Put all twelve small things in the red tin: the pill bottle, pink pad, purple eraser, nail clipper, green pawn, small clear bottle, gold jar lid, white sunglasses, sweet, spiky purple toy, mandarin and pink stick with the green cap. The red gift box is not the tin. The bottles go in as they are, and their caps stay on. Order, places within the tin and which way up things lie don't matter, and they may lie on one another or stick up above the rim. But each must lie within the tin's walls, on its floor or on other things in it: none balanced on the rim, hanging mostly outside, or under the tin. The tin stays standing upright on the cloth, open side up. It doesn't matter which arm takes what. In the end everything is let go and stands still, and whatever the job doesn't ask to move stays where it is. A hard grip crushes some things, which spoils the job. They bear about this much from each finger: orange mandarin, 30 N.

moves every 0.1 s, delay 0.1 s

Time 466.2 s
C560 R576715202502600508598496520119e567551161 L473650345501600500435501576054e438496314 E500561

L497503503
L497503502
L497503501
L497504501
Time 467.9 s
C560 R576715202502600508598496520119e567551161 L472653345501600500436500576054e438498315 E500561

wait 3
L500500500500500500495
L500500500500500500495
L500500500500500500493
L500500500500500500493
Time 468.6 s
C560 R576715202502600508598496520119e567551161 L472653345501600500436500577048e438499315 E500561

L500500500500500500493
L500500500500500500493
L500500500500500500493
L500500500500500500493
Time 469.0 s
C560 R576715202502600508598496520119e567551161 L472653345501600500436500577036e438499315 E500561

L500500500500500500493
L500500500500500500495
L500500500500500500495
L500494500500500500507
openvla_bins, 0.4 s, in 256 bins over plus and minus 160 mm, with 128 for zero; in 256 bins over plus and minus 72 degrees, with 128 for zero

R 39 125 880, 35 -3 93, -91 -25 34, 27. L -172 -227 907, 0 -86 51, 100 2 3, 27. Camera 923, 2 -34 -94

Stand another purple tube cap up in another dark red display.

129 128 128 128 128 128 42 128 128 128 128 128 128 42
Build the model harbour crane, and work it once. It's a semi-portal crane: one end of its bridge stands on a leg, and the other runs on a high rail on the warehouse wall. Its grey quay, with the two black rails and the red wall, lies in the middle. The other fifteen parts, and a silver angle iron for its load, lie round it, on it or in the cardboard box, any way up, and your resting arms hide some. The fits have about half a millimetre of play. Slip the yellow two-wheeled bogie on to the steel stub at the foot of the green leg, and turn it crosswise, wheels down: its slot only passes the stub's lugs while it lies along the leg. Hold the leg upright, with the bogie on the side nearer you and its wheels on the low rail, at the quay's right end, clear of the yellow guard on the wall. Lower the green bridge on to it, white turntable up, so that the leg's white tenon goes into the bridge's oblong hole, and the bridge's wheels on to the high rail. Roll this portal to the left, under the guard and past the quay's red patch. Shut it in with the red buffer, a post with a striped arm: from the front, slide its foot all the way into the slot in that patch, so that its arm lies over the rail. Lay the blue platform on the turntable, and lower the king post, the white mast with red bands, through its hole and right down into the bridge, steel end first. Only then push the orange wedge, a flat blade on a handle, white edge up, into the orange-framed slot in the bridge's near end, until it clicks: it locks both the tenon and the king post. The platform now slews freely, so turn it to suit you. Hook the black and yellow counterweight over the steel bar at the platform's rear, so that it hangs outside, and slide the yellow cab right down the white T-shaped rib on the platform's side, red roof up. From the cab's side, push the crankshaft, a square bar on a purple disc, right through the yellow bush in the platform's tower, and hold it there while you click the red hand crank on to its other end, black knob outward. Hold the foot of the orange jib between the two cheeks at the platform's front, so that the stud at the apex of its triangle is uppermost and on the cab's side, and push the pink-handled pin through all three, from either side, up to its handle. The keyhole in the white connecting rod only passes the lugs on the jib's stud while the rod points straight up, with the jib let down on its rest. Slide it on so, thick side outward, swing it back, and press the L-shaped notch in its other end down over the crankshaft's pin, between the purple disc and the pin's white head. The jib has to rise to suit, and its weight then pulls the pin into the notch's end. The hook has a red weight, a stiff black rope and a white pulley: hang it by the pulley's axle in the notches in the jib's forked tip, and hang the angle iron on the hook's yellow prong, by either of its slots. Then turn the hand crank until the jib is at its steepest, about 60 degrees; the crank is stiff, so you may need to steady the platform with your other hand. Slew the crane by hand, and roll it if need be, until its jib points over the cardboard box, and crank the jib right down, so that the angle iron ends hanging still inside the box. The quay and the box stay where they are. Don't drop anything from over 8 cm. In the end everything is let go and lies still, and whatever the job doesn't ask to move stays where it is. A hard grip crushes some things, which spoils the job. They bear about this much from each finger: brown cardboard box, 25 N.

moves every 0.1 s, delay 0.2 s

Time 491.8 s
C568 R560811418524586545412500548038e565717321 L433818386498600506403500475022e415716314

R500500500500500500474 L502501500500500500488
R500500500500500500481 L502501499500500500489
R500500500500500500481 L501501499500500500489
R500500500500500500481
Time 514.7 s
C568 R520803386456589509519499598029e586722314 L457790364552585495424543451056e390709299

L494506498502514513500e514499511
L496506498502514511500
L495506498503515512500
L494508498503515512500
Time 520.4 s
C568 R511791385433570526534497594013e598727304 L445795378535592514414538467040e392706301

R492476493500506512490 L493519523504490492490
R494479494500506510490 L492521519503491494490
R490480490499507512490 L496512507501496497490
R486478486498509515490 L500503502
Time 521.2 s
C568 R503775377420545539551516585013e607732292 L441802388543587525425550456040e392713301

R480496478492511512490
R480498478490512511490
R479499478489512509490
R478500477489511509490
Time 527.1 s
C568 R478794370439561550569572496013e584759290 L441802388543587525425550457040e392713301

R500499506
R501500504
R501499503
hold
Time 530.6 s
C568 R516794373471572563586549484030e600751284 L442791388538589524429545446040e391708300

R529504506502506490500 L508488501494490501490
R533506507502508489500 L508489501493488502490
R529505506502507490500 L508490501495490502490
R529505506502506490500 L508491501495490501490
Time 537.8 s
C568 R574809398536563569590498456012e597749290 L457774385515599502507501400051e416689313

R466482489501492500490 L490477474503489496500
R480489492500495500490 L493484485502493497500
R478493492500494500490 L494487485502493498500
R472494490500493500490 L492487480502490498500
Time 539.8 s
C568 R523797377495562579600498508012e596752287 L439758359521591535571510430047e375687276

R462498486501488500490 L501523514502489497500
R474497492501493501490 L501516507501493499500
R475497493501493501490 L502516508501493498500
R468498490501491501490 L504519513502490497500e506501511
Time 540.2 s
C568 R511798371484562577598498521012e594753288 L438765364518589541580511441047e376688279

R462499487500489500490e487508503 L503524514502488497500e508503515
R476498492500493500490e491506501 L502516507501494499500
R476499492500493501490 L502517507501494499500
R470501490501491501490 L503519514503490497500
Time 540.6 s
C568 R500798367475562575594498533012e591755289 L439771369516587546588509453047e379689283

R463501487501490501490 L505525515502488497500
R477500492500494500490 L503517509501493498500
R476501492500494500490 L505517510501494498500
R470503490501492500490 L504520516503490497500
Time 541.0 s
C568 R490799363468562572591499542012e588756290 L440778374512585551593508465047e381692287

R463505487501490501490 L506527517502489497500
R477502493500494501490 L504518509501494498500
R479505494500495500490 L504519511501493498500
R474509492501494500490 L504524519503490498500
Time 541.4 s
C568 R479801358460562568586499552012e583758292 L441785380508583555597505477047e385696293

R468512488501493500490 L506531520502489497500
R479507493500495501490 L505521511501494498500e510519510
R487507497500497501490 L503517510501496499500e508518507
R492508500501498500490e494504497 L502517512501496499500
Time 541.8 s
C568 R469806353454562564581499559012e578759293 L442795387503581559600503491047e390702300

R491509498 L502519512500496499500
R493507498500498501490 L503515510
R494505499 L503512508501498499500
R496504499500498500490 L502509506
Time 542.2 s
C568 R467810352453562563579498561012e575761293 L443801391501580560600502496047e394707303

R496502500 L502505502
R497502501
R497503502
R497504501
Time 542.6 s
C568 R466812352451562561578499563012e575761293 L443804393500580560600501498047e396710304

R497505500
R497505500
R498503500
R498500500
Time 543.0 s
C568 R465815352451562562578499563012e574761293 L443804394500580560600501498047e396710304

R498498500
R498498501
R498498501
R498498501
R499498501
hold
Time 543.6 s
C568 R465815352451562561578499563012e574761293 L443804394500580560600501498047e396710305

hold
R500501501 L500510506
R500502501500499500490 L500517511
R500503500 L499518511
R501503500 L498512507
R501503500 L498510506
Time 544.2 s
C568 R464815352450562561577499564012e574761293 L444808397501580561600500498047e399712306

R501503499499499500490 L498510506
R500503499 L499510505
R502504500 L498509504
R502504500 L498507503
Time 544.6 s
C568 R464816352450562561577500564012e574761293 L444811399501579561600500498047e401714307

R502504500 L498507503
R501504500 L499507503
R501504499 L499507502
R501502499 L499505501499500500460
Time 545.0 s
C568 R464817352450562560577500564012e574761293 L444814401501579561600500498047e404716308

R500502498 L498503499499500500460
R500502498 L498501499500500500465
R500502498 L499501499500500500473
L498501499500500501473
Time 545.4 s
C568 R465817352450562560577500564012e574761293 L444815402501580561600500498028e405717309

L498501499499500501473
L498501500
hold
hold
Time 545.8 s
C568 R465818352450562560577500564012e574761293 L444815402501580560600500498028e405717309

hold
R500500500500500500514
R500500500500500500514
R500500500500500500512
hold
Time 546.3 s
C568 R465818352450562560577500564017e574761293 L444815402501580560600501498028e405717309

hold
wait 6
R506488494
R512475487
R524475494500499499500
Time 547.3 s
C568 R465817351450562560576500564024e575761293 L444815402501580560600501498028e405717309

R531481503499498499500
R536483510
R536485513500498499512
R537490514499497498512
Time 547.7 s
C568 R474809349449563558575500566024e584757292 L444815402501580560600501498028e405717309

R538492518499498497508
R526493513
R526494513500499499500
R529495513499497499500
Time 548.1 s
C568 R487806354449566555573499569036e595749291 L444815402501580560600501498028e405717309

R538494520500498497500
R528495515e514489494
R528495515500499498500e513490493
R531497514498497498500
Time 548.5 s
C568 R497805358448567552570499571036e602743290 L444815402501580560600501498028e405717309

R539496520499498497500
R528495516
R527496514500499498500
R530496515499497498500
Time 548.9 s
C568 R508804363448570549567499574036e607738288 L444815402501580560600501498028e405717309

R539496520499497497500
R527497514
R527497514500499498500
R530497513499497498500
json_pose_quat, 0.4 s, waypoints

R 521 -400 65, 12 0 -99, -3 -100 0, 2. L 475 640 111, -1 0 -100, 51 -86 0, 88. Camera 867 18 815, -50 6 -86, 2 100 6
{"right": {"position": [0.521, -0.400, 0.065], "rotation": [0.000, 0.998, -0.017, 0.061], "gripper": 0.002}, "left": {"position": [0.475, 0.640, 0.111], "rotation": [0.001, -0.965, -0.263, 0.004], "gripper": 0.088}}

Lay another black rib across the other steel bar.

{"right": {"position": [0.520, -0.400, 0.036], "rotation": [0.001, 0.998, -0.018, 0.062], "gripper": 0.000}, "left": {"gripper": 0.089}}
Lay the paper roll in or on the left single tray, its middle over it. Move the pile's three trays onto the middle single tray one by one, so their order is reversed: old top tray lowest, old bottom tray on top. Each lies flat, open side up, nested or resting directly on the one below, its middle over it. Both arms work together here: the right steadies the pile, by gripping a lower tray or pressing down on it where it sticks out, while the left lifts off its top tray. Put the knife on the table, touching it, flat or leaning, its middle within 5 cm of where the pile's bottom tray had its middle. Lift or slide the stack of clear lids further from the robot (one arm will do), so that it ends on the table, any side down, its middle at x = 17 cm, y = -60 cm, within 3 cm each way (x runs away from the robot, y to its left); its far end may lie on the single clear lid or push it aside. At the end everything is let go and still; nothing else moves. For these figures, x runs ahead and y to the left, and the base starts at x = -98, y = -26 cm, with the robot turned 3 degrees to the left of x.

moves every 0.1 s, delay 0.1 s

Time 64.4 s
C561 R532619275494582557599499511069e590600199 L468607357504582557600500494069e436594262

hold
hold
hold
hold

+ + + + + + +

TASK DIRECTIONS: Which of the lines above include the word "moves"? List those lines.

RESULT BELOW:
moves every 0.1 s, delay 0.1 s
moves every 0.1 s, delay 0.2 s
Lay the paper roll in or on the left single tray, its middle over it. Move the pile's three trays onto the middle single tray one by one, so their order is reversed: old top tray lowest, old bottom tray on top. Each lies flat, open side up, nested or resting directly on the one below, its middle over it. Both arms work together here: the right steadies the pile, by gripping a lower tray or pressing down on it where it sticks out, while the left lifts off its top tray. Put the knife on the table, touching it, flat or leaning, its middle within 5 cm of where the pile's bottom tray had its middle. Lift or slide the stack of clear lids further from the robot (one arm will do), so that it ends on the table, any side down, its middle at x = 17 cm, y = -60 cm, within 3 cm each way (x runs away from the robot, y to its left); its far end may lie on the single clear lid or push it aside. At the end everything is let go and still; nothing else moves. For these figures, x runs ahead and y to the left, and the base starts at x = -98, y = -26 cm, with the robot turned 3 degrees to the left of x.
moves every 0.1 s, delay 0.1 s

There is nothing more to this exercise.